I squinted, trying to place the name. “Alfred? No.”

“He’s in this Facebook group I joined for Auburn alums who live here in Atlanta now. Anyway, listen to this.” She read the post on-screen. “ ‘The Vibes Taphouse presents its first annual Chagrin Challenge. Bring your embarrassing anecdotes, diary entries, poetry, or other past shames for a chance to win prizes, up to the grand prize of one thousand dollars. All participants will receive a free drink and all the chiding.’ ”

“Uh-huh?” She couldn’t have been suggesting I volunteer as tribute. I could only assume she was thinking of winning herself an extra grand. “So what? You’re going to reveal your most mortifying secrets to a roomful of strangers?”

She’d do it, too. Aida had gumption to spare, not to mention an unending supply of stories that would have an audience clutching their guts. She wouldn’t hesitate to expose her embarrassment, especially if there was a competition involved. They might as well write the check out to her right now.

“I’m not going to do it.” Her eyes bored into mine, begging me to get a clue.

My heart sank. “No way.”

“Sierra, we’ve tried every gentle option we could think of. We haven’t tried trial by fire.”

“You mean death by a hundred snickers.” I crossed my arms. “No. What you’re describing isn’t just humiliation, it’s humiliation squared.” I combed through the possible anecdotes I might share and heard a record scratch. “What am I supposed to tell them? About the time I neglected to wear a bra under a white shirt on a day of a heavy downpour?”
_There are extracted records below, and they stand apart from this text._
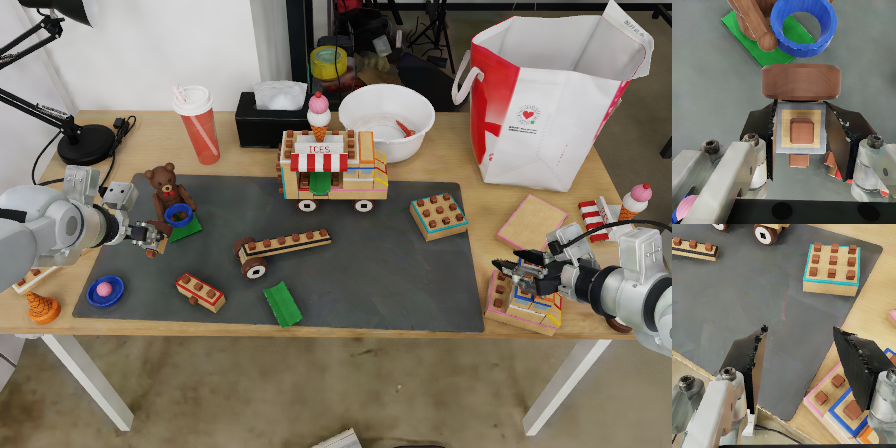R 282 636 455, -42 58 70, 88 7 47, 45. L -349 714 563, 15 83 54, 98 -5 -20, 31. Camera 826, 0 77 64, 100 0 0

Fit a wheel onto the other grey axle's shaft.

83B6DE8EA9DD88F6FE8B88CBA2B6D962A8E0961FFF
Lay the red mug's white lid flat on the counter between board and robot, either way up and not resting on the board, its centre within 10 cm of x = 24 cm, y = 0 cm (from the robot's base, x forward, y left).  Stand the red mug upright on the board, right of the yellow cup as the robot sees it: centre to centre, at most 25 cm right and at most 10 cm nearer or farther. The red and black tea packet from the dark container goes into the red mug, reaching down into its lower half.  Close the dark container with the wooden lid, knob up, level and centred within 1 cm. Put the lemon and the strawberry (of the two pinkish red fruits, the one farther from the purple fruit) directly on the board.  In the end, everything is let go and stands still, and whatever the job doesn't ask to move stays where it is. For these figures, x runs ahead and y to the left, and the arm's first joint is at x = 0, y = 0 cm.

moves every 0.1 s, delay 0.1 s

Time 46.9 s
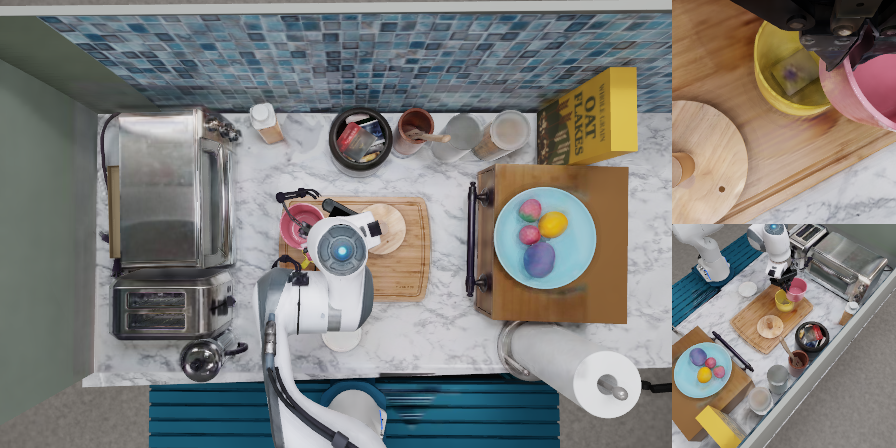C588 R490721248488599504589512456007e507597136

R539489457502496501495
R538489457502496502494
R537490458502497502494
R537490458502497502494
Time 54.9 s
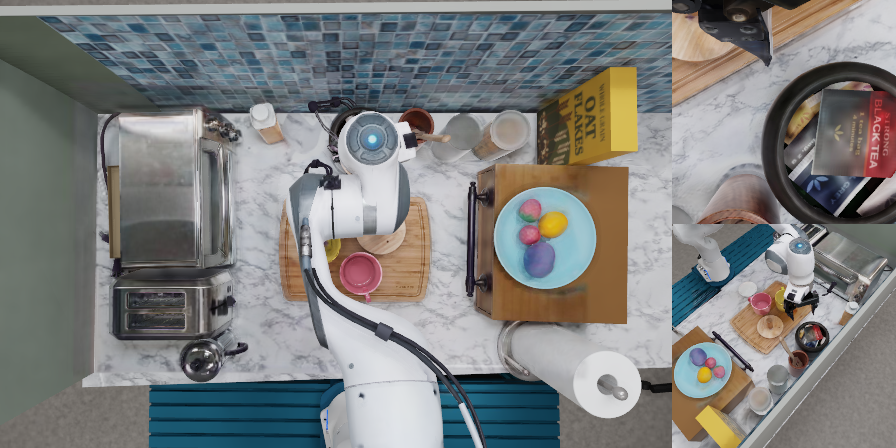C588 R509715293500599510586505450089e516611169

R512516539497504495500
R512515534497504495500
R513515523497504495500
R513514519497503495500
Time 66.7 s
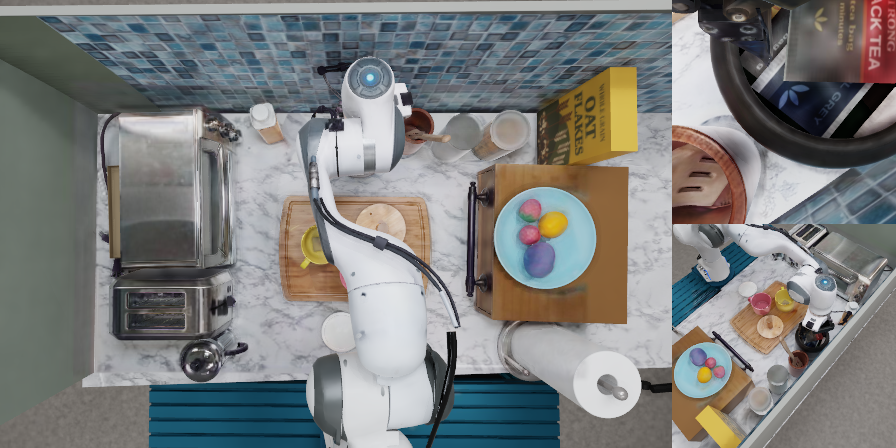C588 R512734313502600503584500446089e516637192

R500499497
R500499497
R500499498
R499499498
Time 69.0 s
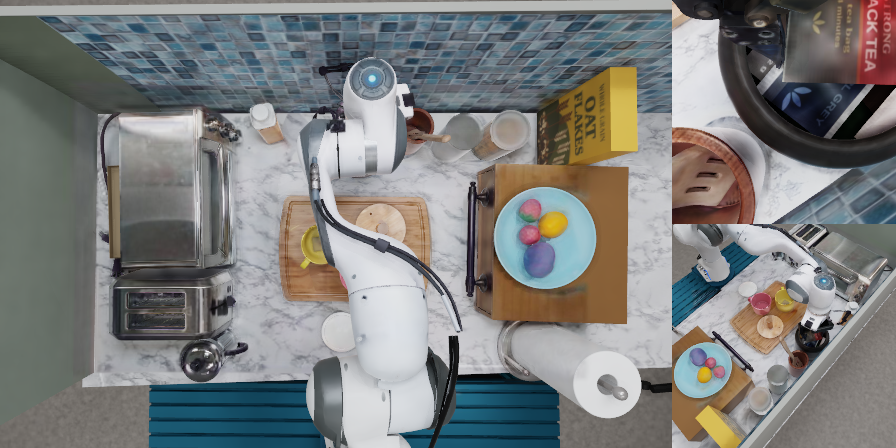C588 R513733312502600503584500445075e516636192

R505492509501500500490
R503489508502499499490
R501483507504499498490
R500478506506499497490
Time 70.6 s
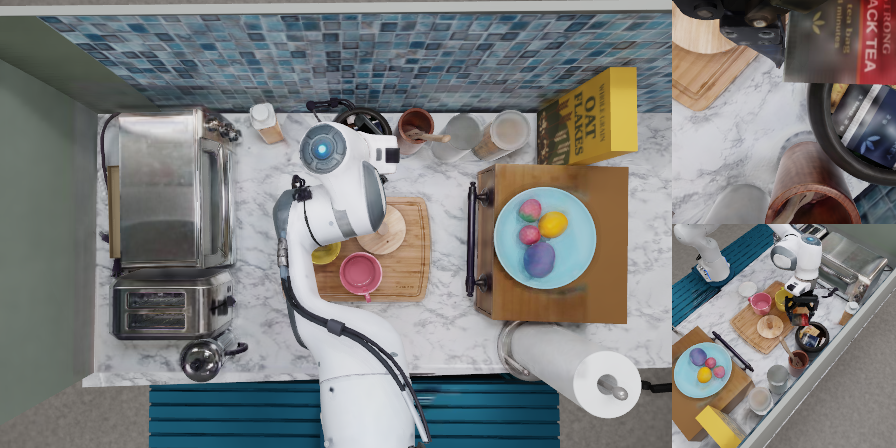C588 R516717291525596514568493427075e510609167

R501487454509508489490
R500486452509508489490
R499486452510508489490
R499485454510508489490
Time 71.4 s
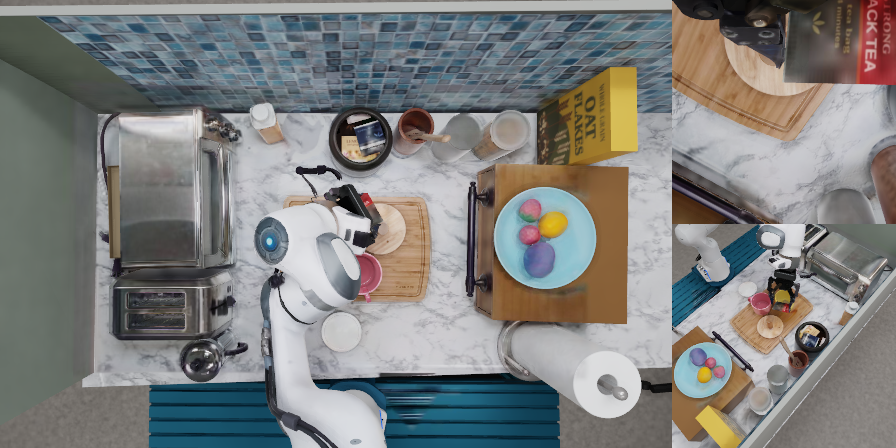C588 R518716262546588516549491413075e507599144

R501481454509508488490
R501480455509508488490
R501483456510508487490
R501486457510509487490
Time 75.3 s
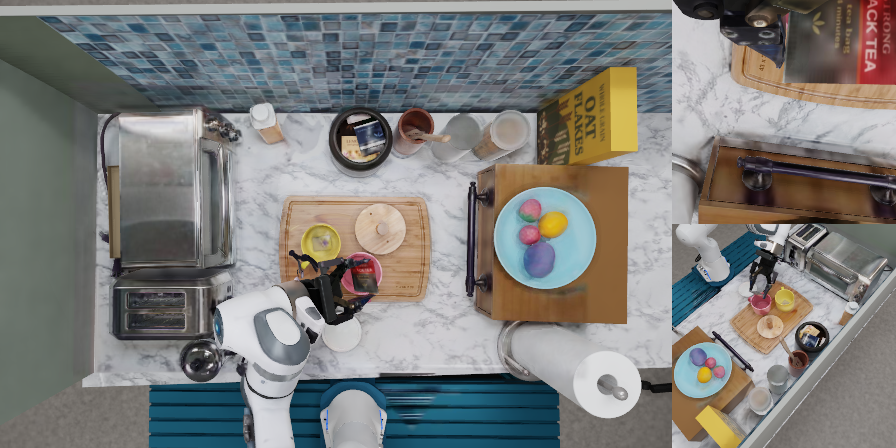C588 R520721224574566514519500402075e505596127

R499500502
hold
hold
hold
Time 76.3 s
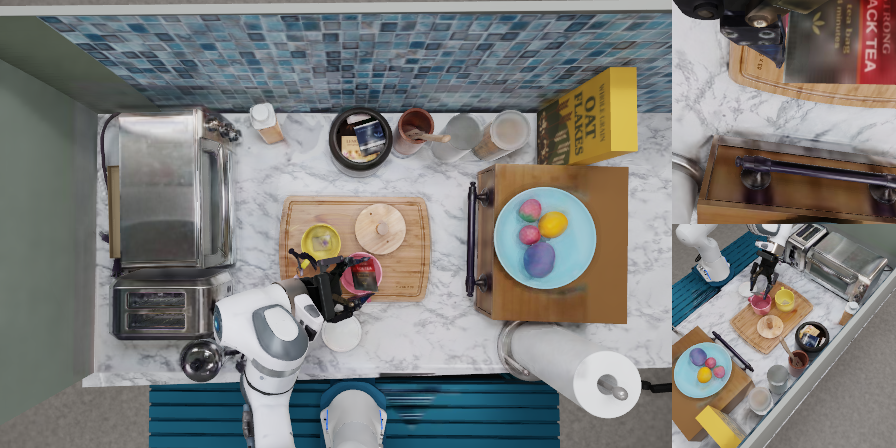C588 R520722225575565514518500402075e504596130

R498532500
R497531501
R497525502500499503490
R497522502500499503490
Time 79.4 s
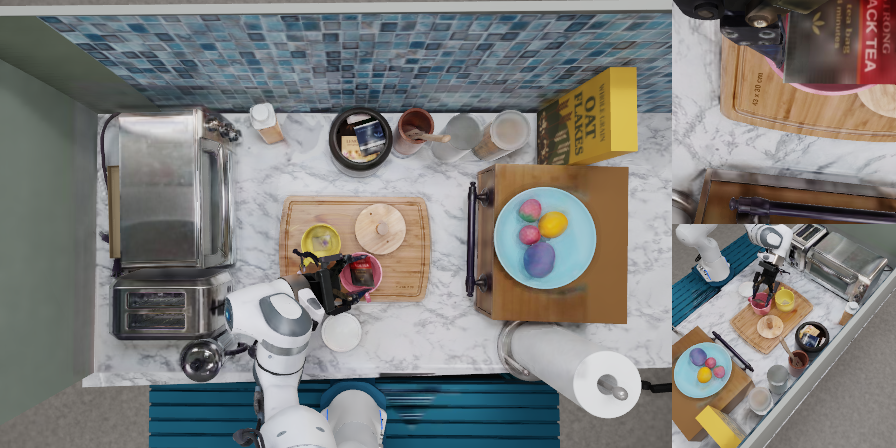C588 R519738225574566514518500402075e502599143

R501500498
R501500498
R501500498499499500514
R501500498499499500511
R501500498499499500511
Aida snorted. “Don’t you have a diary?”

“My journal?” My stomach cramped. I visualized myself standing in front of a room filled with mean drunks, heckling me. Or worse, a bunch of bored drunks, yawning as I revealed myself. I balked. “There’s no possible way I can share whatever I’ve written in public. I would rather die.”

She grabbed a pen from my Power-Up Mushroom mug and scribbled a note onto a Post-it. “Here’s the website for the event. Check it out.”
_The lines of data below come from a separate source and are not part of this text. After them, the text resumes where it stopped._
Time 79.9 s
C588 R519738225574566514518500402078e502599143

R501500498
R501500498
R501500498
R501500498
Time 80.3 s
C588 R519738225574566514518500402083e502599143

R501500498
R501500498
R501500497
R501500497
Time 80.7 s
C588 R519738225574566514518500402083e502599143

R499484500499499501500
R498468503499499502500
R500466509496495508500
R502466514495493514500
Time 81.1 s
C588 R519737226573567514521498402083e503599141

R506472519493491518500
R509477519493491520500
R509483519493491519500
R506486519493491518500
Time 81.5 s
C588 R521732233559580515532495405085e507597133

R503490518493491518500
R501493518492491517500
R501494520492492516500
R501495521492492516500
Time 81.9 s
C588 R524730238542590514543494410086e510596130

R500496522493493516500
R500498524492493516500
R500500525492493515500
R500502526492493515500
“Fine.” I swiped the sticky note. “But no promises.”

 

 

Chapter 2

Aida, Marco, and I carpooled home from the Midtown Atlanta office to Virginia-Highland, a hip little neighborhood a ten-minute drive away, where Aida and I had rented a town house together right out of college. She’d started work at Coca-Cola, and I’d gotten a job at a startup software company that went belly-up a few years later. It was an expensive area, but we’d been hired with strong opening salaries and figured they’d only go up with time.

We were wrong.

Neither of us anticipated we’d put our financial security on the line by starting our own company, but after I lost my job, we took a serious look at the games Marco and I had been developing and decided it was time to find an investor.
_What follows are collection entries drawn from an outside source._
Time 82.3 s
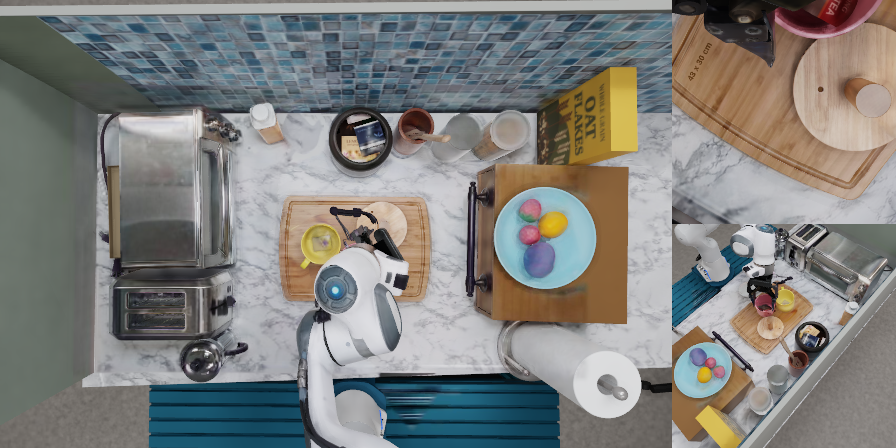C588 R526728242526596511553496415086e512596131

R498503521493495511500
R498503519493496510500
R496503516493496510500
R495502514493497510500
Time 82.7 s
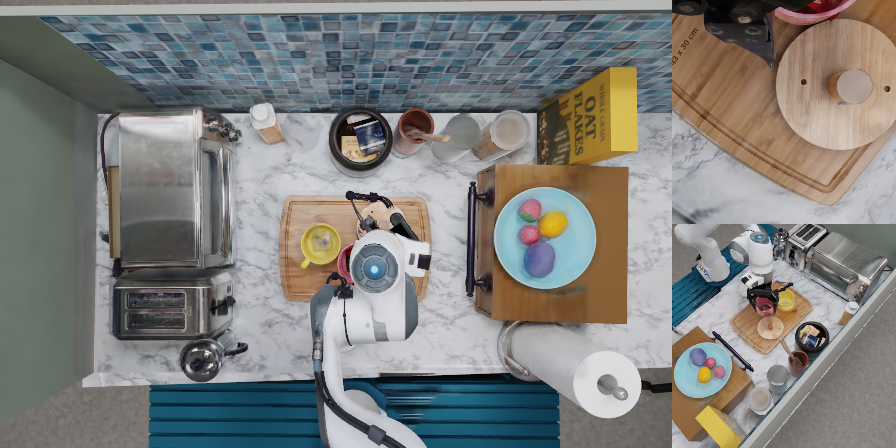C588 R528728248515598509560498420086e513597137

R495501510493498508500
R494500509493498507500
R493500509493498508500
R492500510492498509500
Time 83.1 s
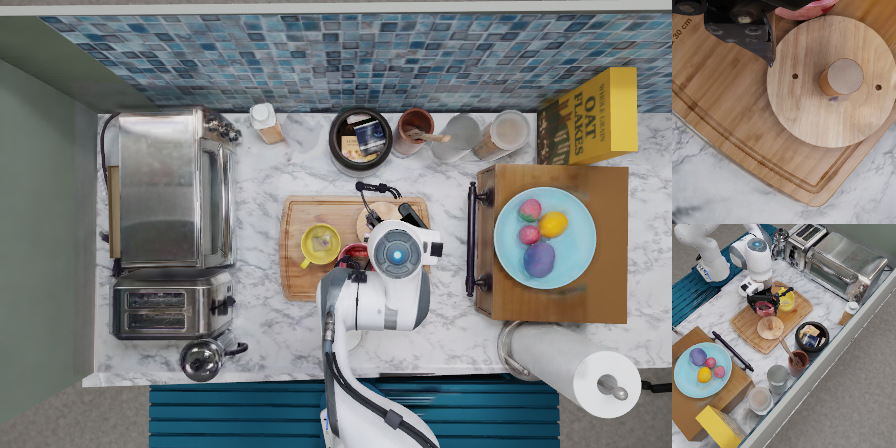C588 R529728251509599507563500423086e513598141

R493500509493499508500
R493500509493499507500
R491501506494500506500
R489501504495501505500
Enter Reynold and his venture capital.

Our company blossomed along with Aida’s budding romance with Marco. I probably should have moved out when Marco moved in, but where would I have gone? Instead, I relocated to my lair in the basement, at a fair discount in my rent, but they were progressively squeezing me out. Once their baby came, we might need to reassess the arrangement.

If this next game sold well, maybe I’d get my own town house. Maybe even one of the cute cottages down the street.

Aida tossed her purse on the table and followed me to my home sweet home in the cave below. While I tugged off my shoes, she took a seat on my futon. “So I was reading the comments on that Facebook post I showed you.”

“Uuugh.” I dropped down on the floor cross-legged and unlocked my spare laptop to unpause a game of Undertale.

“Look. There seemed to be a lot of interest from alumni around the area. You might reconnect with someone you knew at Auburn or meet some new friends.”

“Mmm-hmm.” I was paying attention, but my focus was on the screen where my character entered a room and . . . yes! I found Papyrus guarding a door, saying, “Oho! The human arrives!”